Philippines marks Easter with crucifixions

Philippines marks Easter with crucifixions

SAN JUAN, Philippines - Christian devotees were nailed to crosses in the Philippines on Friday as Asia's Catholic heartland marked Easter with an extreme display of faith.

The gory crucifixions played out in dusty fields throughout the day with thousands of spectators looking on, and as other penitents flogged themselves bloody with whips.

Men dressed as soldiers of the Roman Empire hammered large metal spikes through the hands and feet of Willy Salvador, who grimaced in silence as he lay with his arms spread atop a wooden cross.

"This is my personal way of thanking Him (God) for healing me," the 59-year-old fisherman told AFP, moments before being dragged barefoot through the streets of San Juan village.

"I know you would not believe me, but God helped me recover from a nervous breakdown," said Salvador, who added he had been doing it every year since 2006.

Ritual crucifixions are among the Catholic world's most extreme forms of worship and are done as part of Good Friday celebrations in some small villages in the Philippines, home to 80 million-plus Catholics.

They are held to re-enact the crucifixion of Jesus Christ, whom Christians believe was put to death so humanity could be cleansed of its sins.

The nails go through both hands and both feet, but do not bear the weight of the penitents, who spend only a few minutes on the cross before being taken down and having their bloody wounds treated.

After Salvador, it was the turn of street vendor Alex Daranang, whose 20th crucifixion fell on the eve of his 60th birthday.

"The wounds heal fast," the gap-toothed grandfather told AFP.

"In two days they are practically healed."

The act is frowned upon by the church, but has become a major tourist attraction.

Several thousand sightseers, including more than a dozen Western tourists, descended on the nearby village of San Pedro to witness the mock crucifixions and other extreme forms of piety.

Motivational speaker Benjie Pazcoguin said "there is a symbolic meaning to these crucifixions. Definitely, it reinforces my faith."

"I will come to see it again next year," he said, despite the gore.

Around a knoll where three tall wooden crosses awaited the San Pedro devotees, vendors did brisk business selling souvenir shirts, hats, soft drinks and food.

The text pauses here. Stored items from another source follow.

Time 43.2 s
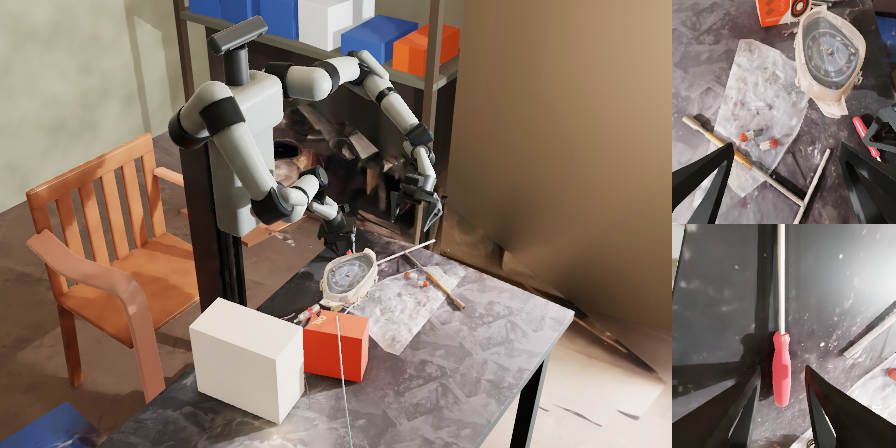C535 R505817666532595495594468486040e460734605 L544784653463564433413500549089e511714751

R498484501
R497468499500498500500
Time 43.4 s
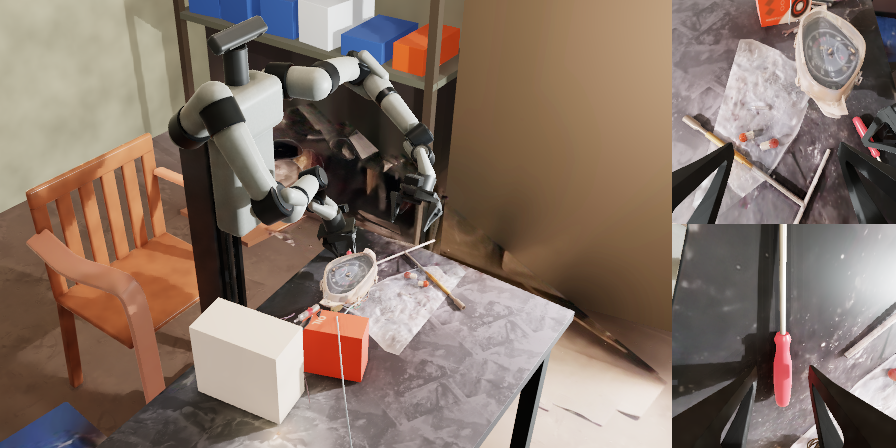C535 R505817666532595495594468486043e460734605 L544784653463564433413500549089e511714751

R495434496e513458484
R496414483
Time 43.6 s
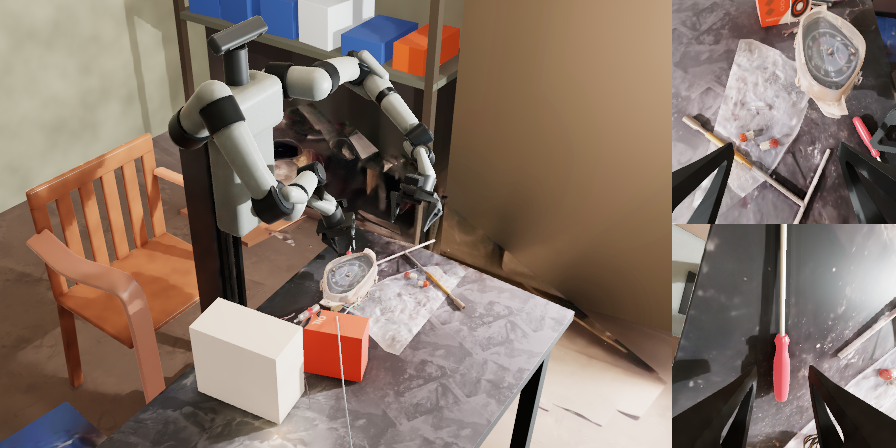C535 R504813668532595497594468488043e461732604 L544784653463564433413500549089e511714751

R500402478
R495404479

A giant television screen displayed the macabre events to the rest of the crowd, who shielded themselves from the heat with bright-coloured umbrellas.

On the sun-scalded pavements of the village streets, hundreds of shoeless men, their faces shrouded in black cloths, shuffled in slow processions as they lashed their own backs with whips tipped with bamboo strips.

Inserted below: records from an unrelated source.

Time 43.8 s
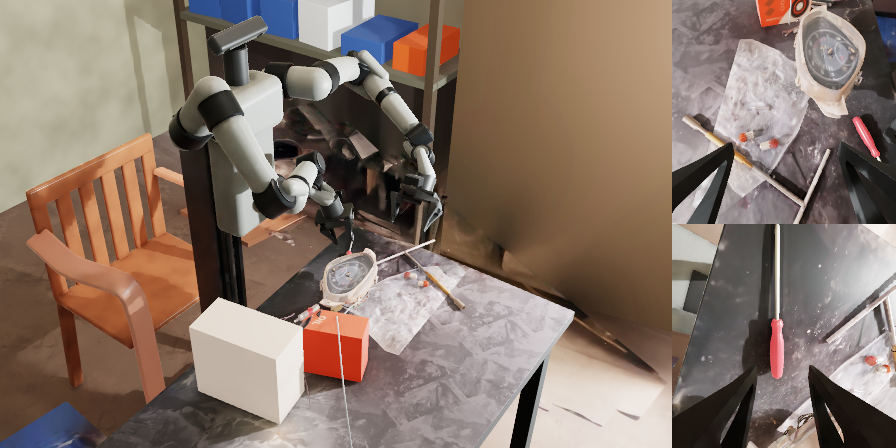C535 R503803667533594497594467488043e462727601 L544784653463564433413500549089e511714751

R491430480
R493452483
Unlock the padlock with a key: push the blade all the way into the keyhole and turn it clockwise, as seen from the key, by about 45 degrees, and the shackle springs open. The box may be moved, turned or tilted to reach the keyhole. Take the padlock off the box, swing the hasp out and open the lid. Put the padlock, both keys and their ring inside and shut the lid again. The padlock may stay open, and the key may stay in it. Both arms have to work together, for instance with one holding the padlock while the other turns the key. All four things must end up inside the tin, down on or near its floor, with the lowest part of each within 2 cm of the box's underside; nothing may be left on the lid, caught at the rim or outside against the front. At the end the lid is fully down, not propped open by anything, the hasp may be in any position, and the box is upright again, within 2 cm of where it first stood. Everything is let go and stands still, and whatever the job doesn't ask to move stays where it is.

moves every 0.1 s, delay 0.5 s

The men stopped in unison occasionally to lie face down on the pavement, handing over the whips to assistants who administered more punishment.

Blood splattered on the spectators, while one of the penitents sank to his knees and began to throw up.

"You actually feel good, because you know some of your sins are being forgiven," construction worker Joel Yutoc, 23, told AFP as he sucked on a cigarette after the ordeal.

The extreme practices serve as an alternative to acts of Good Friday penance prescribed by the church, such as abstaining from work or from eating meat, and visiting a series of churches on foot to pray.

"The church discourages these acts because Jesus Christ had already undergone that for all of us. There is no need to repeat it," Father Douglas Badong, rector of the Quiapo Catholic church in central Manila told AFP.

But San Juan village chief Claro Tolentino said crucifixions and self-flagellations were part of the culture of the country, which was converted to Catholicism during the 16th century Spanish colonial conquest.

"This is the culture that we were born into. Everyone should respect the culture and beliefs of our people," he added.